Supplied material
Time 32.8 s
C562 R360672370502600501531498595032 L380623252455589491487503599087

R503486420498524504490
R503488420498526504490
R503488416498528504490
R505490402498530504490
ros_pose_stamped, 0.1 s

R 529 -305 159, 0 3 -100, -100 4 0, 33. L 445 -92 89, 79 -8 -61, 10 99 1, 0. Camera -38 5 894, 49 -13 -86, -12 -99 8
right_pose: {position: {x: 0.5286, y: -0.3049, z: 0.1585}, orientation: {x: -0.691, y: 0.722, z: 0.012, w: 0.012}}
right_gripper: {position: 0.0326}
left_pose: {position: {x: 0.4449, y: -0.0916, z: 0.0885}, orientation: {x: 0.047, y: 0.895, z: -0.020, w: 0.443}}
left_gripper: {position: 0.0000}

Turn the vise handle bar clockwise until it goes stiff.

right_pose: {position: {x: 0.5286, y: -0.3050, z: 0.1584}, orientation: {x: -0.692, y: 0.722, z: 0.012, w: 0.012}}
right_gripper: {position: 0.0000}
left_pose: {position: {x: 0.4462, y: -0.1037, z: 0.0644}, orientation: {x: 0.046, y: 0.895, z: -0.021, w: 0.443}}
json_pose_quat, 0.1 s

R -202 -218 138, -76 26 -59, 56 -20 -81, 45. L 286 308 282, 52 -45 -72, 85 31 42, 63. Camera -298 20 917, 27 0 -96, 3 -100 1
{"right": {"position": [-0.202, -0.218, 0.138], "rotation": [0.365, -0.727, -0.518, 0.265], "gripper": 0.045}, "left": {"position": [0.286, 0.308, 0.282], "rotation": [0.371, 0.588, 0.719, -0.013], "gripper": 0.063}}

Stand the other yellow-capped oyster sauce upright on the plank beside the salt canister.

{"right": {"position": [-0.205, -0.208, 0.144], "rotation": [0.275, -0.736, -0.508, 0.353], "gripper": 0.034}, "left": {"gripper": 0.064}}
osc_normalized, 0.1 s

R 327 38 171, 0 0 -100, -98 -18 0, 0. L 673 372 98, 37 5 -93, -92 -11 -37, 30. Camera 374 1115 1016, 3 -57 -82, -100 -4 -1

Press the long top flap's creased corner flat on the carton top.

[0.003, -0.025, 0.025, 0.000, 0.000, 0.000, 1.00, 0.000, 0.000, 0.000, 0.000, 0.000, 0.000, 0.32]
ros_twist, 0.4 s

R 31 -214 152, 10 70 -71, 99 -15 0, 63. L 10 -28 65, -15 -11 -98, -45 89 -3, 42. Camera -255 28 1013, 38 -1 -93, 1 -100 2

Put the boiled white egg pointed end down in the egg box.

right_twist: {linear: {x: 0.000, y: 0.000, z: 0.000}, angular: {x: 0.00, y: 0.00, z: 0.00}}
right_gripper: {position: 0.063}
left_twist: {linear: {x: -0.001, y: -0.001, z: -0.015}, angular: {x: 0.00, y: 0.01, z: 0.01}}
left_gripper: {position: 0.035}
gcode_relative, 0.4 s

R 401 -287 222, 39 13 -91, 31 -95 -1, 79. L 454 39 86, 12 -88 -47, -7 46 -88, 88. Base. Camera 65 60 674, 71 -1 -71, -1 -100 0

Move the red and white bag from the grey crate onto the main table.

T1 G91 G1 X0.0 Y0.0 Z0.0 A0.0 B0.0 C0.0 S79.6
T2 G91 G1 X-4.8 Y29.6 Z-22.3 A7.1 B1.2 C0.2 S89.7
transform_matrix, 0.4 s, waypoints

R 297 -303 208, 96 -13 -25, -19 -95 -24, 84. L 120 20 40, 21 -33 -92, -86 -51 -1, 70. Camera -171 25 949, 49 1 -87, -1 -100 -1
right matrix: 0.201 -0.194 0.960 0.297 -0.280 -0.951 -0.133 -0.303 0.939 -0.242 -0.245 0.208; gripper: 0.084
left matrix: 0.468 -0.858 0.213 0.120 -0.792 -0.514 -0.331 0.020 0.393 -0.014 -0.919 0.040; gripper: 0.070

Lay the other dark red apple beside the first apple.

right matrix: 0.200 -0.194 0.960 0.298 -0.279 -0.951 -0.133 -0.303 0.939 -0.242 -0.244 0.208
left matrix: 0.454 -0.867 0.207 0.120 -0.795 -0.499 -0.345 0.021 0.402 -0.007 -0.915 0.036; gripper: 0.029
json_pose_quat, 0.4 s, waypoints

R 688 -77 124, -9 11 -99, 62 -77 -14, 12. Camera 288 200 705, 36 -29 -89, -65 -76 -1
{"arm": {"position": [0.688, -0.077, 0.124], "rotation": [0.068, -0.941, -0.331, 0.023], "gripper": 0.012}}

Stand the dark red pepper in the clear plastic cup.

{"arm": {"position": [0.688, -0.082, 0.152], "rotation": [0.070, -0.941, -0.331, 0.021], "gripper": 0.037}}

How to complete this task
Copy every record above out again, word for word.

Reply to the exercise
Time 32.8 s
C562 R360672370502600501531498595032 L380623252455589491487503599087

R503486420498524504490
R503488420498526504490
R503488416498528504490
R505490402498530504490
ros_pose_stamped, 0.1 s

R 529 -305 159, 0 3 -100, -100 4 0, 33. L 445 -92 89, 79 -8 -61, 10 99 1, 0. Camera -38 5 894, 49 -13 -86, -12 -99 8
right_pose: {position: {x: 0.5286, y: -0.3049, z: 0.1585}, orientation: {x: -0.691, y: 0.722, z: 0.012, w: 0.012}}
right_gripper: {position: 0.0326}
left_pose: {position: {x: 0.4449, y: -0.0916, z: 0.0885}, orientation: {x: 0.047, y: 0.895, z: -0.020, w: 0.443}}
left_gripper: {position: 0.0000}

Turn the vise handle bar clockwise until it goes stiff.

right_pose: {position: {x: 0.5286, y: -0.3050, z: 0.1584}, orientation: {x: -0.692, y: 0.722, z: 0.012, w: 0.012}}
right_gripper: {position: 0.0000}
left_pose: {position: {x: 0.4462, y: -0.1037, z: 0.0644}, orientation: {x: 0.046, y: 0.895, z: -0.021, w: 0.443}}
json_pose_quat, 0.1 s

R -202 -218 138, -76 26 -59, 56 -20 -81, 45. L 286 308 282, 52 -45 -72, 85 31 42, 63. Camera -298 20 917, 27 0 -96, 3 -100 1
{"right": {"position": [-0.202, -0.218, 0.138], "rotation": [0.365, -0.727, -0.518, 0.265], "gripper": 0.045}, "left": {"position": [0.286, 0.308, 0.282], "rotation": [0.371, 0.588, 0.719, -0.013], "gripper": 0.063}}

Stand the other yellow-capped oyster sauce upright on the plank beside the salt canister.

{"right": {"position": [-0.205, -0.208, 0.144], "rotation": [0.275, -0.736, -0.508, 0.353], "gripper": 0.034}, "left": {"gripper": 0.064}}
osc_normalized, 0.1 s

R 327 38 171, 0 0 -100, -98 -18 0, 0. L 673 372 98, 37 5 -93, -92 -11 -37, 30. Camera 374 1115 1016, 3 -57 -82, -100 -4 -1

Press the long top flap's creased corner flat on the carton top.

[0.003, -0.025, 0.025, 0.000, 0.000, 0.000, 1.00, 0.000, 0.000, 0.000, 0.000, 0.000, 0.000, 0.32]
ros_twist, 0.4 s

R 31 -214 152, 10 70 -71, 99 -15 0, 63. L 10 -28 65, -15 -11 -98, -45 89 -3, 42. Camera -255 28 1013, 38 -1 -93, 1 -100 2

Put the boiled white egg pointed end down in the egg box.

right_twist: {linear: {x: 0.000, y: 0.000, z: 0.000}, angular: {x: 0.00, y: 0.00, z: 0.00}}
right_gripper: {position: 0.063}
left_twist: {linear: {x: -0.001, y: -0.001, z: -0.015}, angular: {x: 0.00, y: 0.01, z: 0.01}}
left_gripper: {position: 0.035}
gcode_relative, 0.4 s

R 401 -287 222, 39 13 -91, 31 -95 -1, 79. L 454 39 86, 12 -88 -47, -7 46 -88, 88. Base. Camera 65 60 674, 71 -1 -71, -1 -100 0

Move the red and white bag from the grey crate onto the main table.

T1 G91 G1 X0.0 Y0.0 Z0.0 A0.0 B0.0 C0.0 S79.6
T2 G91 G1 X-4.8 Y29.6 Z-22.3 A7.1 B1.2 C0.2 S89.7
transform_matrix, 0.4 s, waypoints

R 297 -303 208, 96 -13 -25, -19 -95 -24, 84. L 120 20 40, 21 -33 -92, -86 -51 -1, 70. Camera -171 25 949, 49 1 -87, -1 -100 -1
right matrix: 0.201 -0.194 0.960 0.297 -0.280 -0.951 -0.133 -0.303 0.939 -0.242 -0.245 0.208; gripper: 0.084
left matrix: 0.468 -0.858 0.213 0.120 -0.792 -0.514 -0.331 0.020 0.393 -0.014 -0.919 0.040; gripper: 0.070

Lay the other dark red apple beside the first apple.

right matrix: 0.200 -0.194 0.960 0.298 -0.279 -0.951 -0.133 -0.303 0.939 -0.242 -0.244 0.208
left matrix: 0.454 -0.867 0.207 0.120 -0.795 -0.499 -0.345 0.021 0.402 -0.007 -0.915 0.036; gripper: 0.029
json_pose_quat, 0.4 s, waypoints

R 688 -77 124, -9 11 -99, 62 -77 -14, 12. Camera 288 200 705, 36 -29 -89, -65 -76 -1
{"arm": {"position": [0.688, -0.077, 0.124], "rotation": [0.068, -0.941, -0.331, 0.023], "gripper": 0.012}}

Stand the dark red pepper in the clear plastic cup.

{"arm": {"position": [0.688, -0.082, 0.152], "rotation": [0.070, -0.941, -0.331, 0.021], "gripper": 0.037}}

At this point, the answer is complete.